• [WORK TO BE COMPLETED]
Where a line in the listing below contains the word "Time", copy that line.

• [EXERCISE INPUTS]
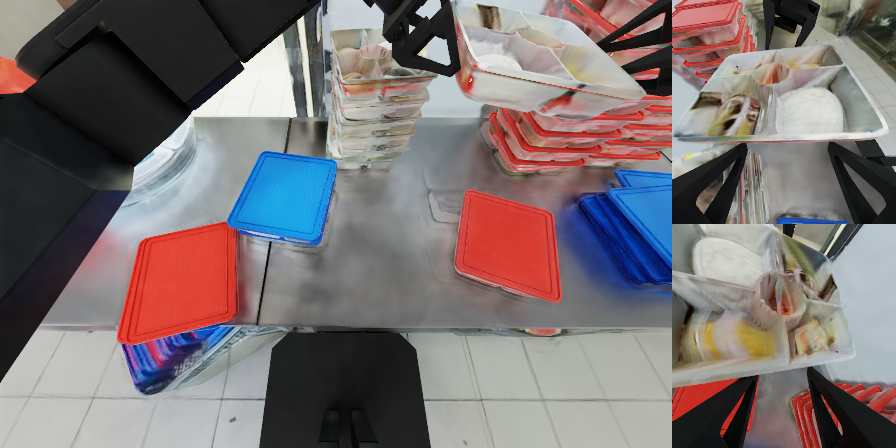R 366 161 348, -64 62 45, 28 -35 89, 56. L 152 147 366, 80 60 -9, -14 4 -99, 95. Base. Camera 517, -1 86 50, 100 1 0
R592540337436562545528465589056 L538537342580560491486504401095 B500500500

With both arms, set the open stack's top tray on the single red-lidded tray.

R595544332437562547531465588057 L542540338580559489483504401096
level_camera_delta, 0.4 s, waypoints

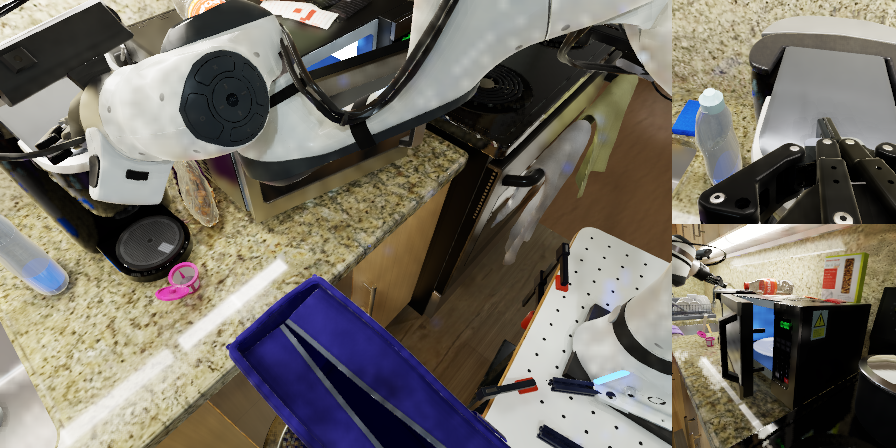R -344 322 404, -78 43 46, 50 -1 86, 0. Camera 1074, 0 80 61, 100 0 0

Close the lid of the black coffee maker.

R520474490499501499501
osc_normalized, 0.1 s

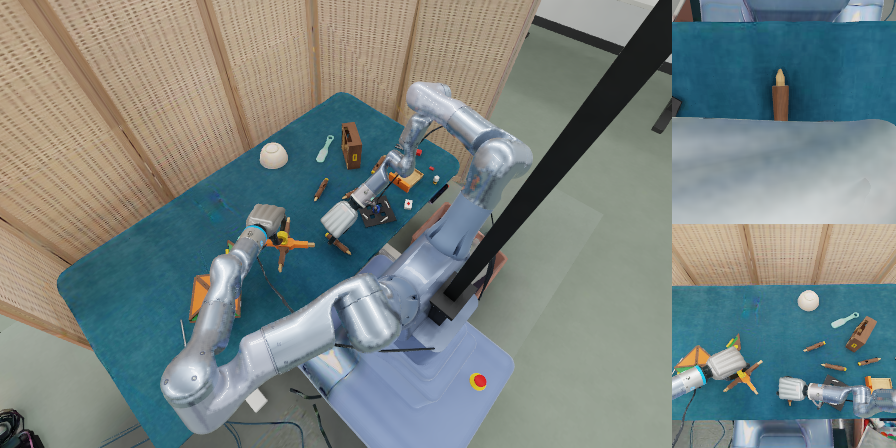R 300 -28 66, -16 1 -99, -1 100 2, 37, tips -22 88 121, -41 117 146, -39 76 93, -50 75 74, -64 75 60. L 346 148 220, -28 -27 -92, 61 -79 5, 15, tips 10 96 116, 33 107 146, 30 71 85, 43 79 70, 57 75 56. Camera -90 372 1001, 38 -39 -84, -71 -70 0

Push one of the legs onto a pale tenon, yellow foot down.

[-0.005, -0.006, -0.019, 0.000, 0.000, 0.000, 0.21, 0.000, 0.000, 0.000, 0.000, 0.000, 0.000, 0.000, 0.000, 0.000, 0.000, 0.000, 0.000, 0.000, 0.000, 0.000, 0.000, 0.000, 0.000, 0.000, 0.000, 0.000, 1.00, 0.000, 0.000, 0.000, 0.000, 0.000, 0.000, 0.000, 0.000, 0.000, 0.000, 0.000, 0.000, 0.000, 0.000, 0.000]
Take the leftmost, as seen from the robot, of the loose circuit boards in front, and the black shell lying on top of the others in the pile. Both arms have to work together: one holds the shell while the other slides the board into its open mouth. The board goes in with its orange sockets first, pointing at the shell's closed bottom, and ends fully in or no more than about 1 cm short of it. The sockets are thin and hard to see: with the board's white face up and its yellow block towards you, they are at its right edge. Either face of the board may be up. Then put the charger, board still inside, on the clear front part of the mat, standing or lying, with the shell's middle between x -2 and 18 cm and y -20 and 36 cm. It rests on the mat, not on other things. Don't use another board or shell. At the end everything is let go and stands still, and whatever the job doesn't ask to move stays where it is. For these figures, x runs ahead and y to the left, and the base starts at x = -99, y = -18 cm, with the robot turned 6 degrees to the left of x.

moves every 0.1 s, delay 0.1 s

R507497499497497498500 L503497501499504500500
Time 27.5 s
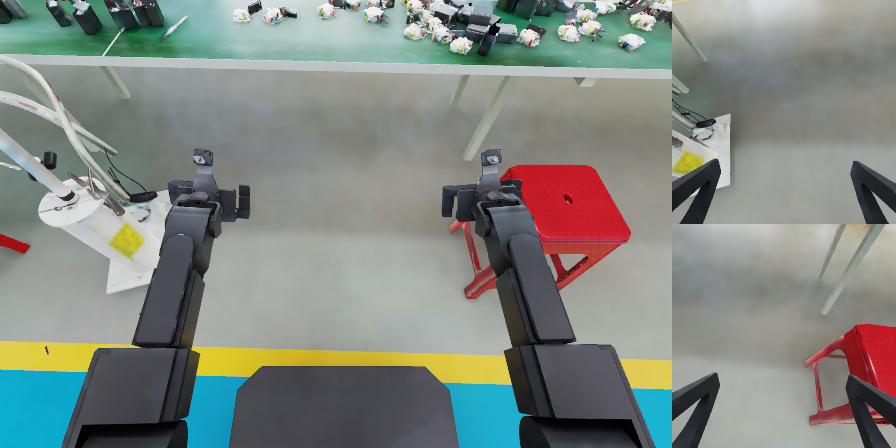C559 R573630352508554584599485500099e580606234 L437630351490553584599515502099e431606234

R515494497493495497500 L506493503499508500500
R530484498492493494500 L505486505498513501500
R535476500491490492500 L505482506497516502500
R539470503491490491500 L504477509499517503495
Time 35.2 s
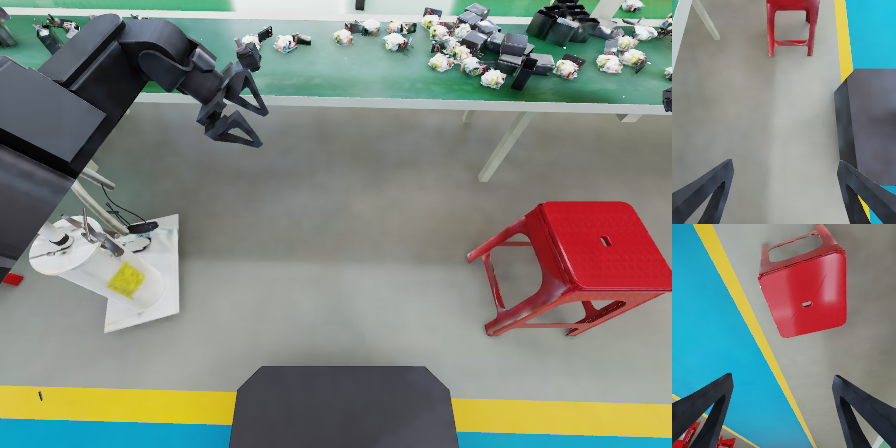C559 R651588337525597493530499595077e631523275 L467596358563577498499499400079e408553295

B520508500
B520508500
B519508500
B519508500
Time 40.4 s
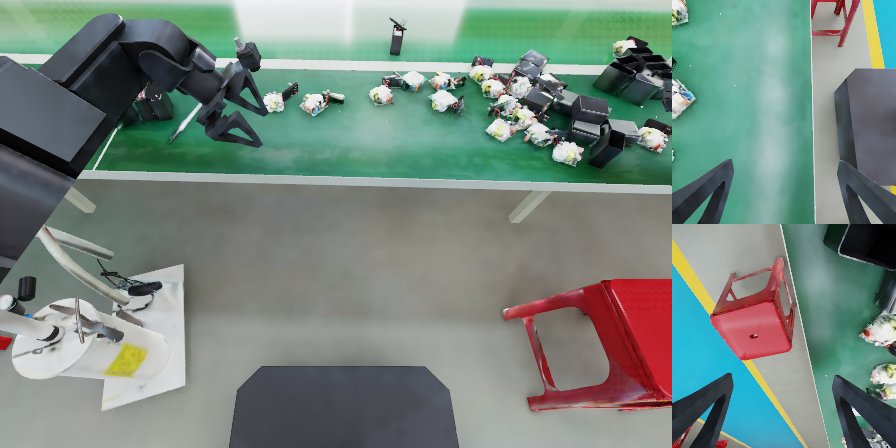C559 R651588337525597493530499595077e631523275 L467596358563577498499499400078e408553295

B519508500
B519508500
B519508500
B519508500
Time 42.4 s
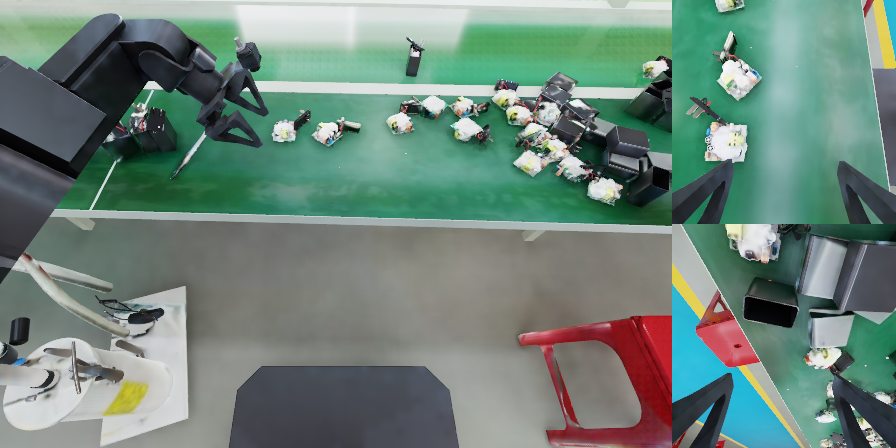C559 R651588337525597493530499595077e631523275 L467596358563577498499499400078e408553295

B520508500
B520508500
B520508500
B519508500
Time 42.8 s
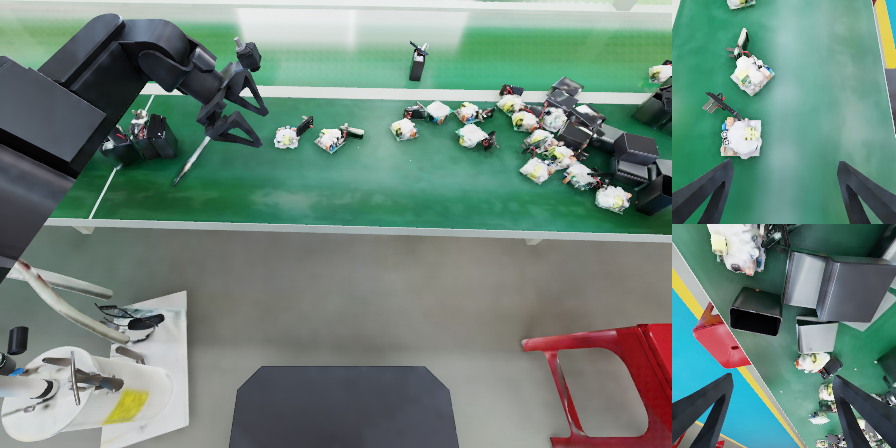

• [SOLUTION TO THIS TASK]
Time 27.5 s
Time 35.2 s
Time 40.4 s
Time 42.4 s
Time 42.8 s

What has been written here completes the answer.